Уже сегодня мы являемся свидетелями приближающихся политических бурь. Многие утренние газеты сообщили о двух событиях, внешне мало связанных между собой. В Гейдельберге вчера возмущенные студенты избили красного демагога Биркнера из паршивой профсоюзной газетенки «Глокке». Многие газеты, и в первую очередь «Бильд-цайтунг», дают правильную оценку грубому, бестактному поведению журналиста, который измывался над национальными идеалами нашего юношества и получил достойный отпор. Кстати, эти же газеты подчеркивают, что Вальтер Биркнер – инициатор злостной кампании клеветы против немецкого идеалиста и патриота Карла Реннтира. «Бильд-цайтунг» вышла с шапкой «Реннтир – жертва красных». Мы должны всеми имеющимися у нас способами и средствами развить и поддержать эту мысль. Карл Реннтир подвергался безудержной и бессердечной травле со стороны либеральных интеллигентов и красных профсоюзов. Они сделали его жизнь невыносимой. Это они нажали на спусковой крючок его пистолета. Имя Карла Реннтира должно стать нашим знаменем. Он отдал жизнь за наши идеалы, и мы должны воздать ему должное. Сейчас готовится к изданию его книга, которая не позволит никому забыть Карла Реннтира и его преданность великогерманским принципам. В июне 1964 года состоится тринадцатый съезд Немецкой имперской партии, который обсудит конкретные шаги по объединению всех национальных сил. Уже сейчас идет активная подготовка к разработке основных принципов новой партии. К осени мы соберем воедино национальный лагерь, чтобы провозгласить немецкую политику, независимую от чужих интересов. Мы должны обратиться ко всем немцам, которые полны решимости служить вместе с нами этой цели. Мы обратимся к немецкому народу, в особенности к немецкой молодежи и тем миллионам обманутых избирателей, которые не согласны больше подчиняться монопольным притязаниям боннских партий на единоличную власть и финансирование из налоговых средств. Наш народ не заслужил, такого руководства! Мы больше не хотим его.

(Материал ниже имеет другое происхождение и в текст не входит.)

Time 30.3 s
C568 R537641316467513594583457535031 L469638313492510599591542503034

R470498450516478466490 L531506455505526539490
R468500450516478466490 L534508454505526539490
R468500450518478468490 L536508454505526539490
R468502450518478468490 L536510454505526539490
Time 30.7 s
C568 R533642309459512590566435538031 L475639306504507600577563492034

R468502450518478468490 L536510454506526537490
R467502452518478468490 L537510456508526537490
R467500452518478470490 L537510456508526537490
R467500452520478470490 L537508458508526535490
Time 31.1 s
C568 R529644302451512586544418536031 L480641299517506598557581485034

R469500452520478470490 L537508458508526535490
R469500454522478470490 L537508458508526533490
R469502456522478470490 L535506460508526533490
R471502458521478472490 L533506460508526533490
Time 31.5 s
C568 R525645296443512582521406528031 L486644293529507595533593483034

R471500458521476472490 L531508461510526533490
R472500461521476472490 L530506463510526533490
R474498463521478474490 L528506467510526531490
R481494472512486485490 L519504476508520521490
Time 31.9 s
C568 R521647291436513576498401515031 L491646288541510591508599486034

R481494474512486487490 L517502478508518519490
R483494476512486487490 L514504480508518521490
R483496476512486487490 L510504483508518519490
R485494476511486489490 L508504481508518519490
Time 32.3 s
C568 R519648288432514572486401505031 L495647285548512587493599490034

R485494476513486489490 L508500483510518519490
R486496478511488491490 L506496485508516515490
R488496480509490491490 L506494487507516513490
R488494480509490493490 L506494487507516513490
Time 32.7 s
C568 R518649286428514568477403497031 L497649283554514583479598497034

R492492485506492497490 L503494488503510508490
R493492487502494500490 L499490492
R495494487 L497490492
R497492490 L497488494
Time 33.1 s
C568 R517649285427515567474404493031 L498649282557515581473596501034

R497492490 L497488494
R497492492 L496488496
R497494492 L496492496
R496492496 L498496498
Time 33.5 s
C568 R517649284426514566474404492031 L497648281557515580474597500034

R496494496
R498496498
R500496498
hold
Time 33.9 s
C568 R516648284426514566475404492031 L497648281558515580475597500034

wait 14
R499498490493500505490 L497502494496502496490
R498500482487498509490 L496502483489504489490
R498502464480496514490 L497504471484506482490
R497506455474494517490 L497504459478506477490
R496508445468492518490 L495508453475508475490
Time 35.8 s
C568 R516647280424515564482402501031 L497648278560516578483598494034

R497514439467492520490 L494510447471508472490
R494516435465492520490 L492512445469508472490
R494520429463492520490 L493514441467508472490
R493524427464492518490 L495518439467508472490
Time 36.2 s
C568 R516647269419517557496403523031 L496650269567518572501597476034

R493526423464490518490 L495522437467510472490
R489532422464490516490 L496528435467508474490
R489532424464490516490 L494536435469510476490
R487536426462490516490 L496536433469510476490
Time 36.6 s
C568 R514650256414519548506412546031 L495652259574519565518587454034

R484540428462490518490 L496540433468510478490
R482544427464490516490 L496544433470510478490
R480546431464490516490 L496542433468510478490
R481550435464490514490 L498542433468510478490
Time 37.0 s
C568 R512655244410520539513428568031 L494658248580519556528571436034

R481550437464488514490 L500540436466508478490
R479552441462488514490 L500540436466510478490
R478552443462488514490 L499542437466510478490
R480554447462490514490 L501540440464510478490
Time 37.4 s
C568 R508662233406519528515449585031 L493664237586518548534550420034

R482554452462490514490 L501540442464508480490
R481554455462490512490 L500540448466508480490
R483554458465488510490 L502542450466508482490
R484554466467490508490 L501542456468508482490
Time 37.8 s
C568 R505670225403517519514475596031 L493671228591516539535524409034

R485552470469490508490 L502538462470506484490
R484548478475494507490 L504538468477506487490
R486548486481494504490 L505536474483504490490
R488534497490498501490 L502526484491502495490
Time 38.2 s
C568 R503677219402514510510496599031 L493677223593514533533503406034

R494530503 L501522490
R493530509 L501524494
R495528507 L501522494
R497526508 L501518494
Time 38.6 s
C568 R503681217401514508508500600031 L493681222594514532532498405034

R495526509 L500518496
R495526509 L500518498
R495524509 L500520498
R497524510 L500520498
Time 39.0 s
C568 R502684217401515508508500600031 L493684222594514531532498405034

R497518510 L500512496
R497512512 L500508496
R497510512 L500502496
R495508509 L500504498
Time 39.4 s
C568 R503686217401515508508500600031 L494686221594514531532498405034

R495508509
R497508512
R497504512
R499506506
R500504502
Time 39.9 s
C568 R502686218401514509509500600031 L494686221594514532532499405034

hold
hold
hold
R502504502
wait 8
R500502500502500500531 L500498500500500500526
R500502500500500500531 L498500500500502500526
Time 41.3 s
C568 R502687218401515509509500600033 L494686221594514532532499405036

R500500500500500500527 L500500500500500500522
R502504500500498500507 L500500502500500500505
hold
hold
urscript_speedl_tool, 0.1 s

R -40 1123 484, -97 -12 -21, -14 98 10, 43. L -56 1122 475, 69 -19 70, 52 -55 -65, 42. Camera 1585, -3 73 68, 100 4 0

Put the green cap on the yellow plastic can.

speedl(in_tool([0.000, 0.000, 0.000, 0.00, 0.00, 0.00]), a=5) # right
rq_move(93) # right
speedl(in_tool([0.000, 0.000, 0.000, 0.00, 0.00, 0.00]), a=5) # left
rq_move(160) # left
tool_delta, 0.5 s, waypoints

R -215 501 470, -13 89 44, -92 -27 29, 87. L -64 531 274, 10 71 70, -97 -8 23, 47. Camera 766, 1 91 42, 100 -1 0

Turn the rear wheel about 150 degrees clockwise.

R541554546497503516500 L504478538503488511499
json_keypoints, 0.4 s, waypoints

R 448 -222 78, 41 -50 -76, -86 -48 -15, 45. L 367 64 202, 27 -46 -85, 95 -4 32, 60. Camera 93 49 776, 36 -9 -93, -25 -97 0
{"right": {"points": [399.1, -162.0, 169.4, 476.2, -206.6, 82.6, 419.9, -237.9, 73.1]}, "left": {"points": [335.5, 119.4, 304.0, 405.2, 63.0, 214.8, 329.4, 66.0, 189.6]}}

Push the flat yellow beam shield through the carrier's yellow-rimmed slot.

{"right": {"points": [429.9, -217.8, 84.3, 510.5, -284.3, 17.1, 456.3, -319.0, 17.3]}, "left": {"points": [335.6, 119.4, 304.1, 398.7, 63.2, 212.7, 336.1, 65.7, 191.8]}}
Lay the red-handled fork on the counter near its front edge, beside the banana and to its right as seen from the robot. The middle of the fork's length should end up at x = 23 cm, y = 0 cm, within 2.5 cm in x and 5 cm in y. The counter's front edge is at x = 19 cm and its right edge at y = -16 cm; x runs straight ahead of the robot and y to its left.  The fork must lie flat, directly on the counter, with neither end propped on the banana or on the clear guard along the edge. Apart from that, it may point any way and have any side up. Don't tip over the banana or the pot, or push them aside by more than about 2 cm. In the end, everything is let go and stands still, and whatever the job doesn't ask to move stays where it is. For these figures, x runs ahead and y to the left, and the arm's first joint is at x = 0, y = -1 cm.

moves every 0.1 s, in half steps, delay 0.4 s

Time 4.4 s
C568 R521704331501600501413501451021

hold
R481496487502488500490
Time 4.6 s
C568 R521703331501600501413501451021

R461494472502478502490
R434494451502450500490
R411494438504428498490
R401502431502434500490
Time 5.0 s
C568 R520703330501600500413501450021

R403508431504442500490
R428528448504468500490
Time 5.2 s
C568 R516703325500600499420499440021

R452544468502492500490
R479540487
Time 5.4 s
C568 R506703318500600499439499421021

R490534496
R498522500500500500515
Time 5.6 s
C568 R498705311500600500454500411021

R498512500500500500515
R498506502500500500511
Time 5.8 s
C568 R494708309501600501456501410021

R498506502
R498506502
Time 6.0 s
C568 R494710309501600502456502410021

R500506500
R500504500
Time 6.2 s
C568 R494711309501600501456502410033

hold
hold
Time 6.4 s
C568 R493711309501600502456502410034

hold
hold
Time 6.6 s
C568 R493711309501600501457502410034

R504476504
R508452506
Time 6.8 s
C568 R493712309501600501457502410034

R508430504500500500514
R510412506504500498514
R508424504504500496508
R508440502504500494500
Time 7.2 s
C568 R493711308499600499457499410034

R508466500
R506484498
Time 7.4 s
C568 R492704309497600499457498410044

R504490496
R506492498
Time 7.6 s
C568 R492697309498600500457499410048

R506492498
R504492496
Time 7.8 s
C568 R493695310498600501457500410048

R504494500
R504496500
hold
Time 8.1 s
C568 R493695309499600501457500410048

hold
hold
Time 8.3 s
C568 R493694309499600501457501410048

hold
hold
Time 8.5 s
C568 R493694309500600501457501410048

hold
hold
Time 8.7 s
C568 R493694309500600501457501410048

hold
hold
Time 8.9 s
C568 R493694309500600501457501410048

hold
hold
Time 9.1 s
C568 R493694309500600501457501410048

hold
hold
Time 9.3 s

И будьте уверены, господа, что недалек тот день, когда наступит золотая осень сбора плодов нашей деятельности!

Голос Рихарда Грифе дрогнул и оборвался. Все посмотрели в сторону поворота его головы. В дверях гостиной стоял незнакомый господин с холеной внешностью и благородной сединой на висках. Леопольд замер от неожиданности: против всех расчетов и планов на виллу явился его отец, который, по его сведениям, должен был пробыть еще не менее суток в Париже.

– Продолжайте, господа, это весьма интересная программа! – без тени иронии произнес Отто фон Гравенау.